Claudia FitzHerbert

Plucky young rebel

Lindgren drew on many of her own experiences to create the plucky girl with superhuman strength

issue 21 April 2018

Pippi Longstocking is a nine-year-old girl who lives alone with a monkey and horse in a cottage called Villa Villekulla at the edge of a village close to the sea in an unnamed part of Sweden. She is a tender-hearted braggart, brilliant but unlettered, with a punning, pulling-the-rug wit. She lives as she likes — sleeping with her shoes on the pillow is something children always remember about Pippi, along with the carrot-coloured plaits at right ankles to her freckled face and her superhuman strength.

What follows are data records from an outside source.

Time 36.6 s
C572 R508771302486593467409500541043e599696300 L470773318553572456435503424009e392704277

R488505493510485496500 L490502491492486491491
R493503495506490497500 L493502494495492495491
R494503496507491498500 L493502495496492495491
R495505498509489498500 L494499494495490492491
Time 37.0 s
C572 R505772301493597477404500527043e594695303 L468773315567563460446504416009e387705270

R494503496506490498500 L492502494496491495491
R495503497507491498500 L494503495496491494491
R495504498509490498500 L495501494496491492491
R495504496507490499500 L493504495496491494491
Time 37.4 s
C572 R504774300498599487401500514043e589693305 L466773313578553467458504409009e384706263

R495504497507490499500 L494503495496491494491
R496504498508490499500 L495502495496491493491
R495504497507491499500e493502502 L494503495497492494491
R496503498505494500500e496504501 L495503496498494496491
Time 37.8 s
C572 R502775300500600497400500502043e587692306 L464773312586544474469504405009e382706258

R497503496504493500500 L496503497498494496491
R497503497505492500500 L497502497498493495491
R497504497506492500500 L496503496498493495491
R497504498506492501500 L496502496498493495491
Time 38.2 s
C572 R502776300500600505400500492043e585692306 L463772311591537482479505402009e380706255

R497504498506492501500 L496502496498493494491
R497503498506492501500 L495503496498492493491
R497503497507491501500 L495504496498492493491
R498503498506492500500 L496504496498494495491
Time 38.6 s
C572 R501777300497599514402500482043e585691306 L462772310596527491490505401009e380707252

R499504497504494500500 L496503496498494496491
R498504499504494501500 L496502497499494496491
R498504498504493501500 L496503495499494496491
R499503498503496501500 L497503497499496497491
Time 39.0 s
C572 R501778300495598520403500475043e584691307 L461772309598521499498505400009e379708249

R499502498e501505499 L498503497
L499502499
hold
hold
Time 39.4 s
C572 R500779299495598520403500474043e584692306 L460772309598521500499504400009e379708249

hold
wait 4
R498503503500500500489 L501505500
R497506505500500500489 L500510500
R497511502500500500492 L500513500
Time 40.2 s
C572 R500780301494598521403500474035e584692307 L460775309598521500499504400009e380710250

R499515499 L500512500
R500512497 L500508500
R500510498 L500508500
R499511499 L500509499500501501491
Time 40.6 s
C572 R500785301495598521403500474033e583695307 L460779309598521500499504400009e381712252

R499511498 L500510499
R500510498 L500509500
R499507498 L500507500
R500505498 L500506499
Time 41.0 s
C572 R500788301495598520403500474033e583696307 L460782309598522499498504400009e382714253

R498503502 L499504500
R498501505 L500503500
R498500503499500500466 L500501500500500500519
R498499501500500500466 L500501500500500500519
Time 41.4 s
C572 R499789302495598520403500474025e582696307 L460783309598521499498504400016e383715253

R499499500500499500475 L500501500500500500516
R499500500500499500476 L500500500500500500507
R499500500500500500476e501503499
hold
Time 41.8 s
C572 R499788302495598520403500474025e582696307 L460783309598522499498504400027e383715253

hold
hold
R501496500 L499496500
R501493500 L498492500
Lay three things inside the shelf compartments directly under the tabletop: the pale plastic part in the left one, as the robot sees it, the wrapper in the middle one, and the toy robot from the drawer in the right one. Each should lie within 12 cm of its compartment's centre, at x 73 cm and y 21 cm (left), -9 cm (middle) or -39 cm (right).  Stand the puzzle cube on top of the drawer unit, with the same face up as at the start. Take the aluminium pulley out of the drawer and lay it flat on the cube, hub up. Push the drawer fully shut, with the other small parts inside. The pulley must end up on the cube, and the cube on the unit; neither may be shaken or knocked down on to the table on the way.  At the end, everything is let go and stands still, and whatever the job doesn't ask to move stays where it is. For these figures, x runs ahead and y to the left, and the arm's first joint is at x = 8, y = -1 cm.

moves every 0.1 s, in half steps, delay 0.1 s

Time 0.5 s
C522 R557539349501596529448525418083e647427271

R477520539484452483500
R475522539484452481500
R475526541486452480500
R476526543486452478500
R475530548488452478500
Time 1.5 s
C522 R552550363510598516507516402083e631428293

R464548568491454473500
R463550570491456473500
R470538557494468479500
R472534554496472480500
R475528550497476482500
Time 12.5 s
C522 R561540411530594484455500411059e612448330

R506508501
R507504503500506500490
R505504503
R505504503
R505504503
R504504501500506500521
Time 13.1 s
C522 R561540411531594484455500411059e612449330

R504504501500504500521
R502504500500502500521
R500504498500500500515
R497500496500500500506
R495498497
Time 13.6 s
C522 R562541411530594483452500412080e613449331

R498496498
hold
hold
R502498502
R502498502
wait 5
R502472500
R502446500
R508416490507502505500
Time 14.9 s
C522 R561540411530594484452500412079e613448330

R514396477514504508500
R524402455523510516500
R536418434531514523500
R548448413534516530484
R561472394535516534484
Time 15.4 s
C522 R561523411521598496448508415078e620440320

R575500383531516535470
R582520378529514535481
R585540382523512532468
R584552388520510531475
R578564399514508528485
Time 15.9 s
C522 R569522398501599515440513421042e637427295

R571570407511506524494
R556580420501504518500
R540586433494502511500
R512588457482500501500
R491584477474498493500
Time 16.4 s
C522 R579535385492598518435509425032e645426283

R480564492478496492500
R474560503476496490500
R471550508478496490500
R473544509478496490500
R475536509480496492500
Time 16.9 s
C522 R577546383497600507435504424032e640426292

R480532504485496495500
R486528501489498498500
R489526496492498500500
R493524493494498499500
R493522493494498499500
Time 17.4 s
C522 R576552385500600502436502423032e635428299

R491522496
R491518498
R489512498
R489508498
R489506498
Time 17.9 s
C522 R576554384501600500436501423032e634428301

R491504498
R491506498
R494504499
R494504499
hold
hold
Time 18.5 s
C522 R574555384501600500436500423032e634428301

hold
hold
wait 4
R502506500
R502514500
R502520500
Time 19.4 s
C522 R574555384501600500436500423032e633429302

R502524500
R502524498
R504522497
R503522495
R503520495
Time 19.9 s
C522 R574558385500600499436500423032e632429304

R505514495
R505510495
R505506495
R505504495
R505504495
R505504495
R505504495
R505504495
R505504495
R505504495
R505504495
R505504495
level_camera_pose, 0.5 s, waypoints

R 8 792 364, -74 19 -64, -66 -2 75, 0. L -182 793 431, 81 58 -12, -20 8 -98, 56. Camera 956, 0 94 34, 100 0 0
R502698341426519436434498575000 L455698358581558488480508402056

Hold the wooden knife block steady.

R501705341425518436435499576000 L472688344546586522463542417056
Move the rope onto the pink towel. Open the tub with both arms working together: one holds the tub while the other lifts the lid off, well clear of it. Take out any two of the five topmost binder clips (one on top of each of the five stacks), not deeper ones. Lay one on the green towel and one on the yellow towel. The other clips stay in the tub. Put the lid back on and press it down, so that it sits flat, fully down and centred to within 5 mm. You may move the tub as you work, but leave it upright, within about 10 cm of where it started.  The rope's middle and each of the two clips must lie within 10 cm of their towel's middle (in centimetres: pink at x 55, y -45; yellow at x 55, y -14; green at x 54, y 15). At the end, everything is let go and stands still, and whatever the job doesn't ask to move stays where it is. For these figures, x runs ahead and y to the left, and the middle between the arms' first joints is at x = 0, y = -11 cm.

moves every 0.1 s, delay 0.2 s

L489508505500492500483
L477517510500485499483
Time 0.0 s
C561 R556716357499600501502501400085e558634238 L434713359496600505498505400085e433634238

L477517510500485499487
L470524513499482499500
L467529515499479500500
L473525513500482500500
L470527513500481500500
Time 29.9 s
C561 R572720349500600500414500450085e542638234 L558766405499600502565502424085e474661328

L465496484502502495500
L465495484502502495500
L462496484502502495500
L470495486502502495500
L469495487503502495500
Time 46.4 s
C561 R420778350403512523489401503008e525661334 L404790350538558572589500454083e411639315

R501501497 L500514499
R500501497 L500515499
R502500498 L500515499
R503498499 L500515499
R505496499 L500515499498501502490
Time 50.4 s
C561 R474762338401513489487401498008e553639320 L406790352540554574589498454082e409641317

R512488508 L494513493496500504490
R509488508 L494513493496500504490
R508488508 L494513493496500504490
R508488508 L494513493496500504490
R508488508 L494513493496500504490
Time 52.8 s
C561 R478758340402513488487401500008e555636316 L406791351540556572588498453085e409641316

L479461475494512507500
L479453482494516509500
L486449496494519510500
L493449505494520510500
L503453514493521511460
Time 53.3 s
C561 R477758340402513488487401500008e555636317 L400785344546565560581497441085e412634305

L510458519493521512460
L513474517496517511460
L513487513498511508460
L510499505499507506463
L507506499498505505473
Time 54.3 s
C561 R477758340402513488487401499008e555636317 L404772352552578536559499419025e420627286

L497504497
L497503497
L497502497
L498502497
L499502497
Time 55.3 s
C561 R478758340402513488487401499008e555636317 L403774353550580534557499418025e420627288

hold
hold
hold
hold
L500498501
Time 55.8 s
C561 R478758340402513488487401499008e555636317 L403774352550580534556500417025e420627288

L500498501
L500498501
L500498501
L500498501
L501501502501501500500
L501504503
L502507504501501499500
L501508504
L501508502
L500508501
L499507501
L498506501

Pippi burst upon the world in 1945 and her main adventures were over by 1950 — a few later books elaborated on scenes already laid down. Her creator was a previously unknown writer of occasional magazine stories who had been born into a farming community in southern Sweden and moved to Stockholm in her teens. She had worked as a secretary before marrying in 1931 and settling down to a life as a stay-at-home wife and mother. During the war she had gone back to work — in the censorship department of neutral Sweden’s central post office. The first Pippi stories were written to amuse her nine-year-old daughter when she was bedridden with a sprained ankle.

The immediate success of Pippi Longstocking — first in Sweden then Denmark then the rest of the world — set Astrid Lindgren on a path to becoming one of the best known figures in Swedish cultural life. In 1948 she joined the permanent panel of 20 Questions, the country’s most popular radio programme, and was soon being canvassed for her opinion on everything from child-rearing to world peace (she reckoned they were connected).

But mainly she continued to write children’s books and they continued to be phenomenally successful, despite frequent changes of genre.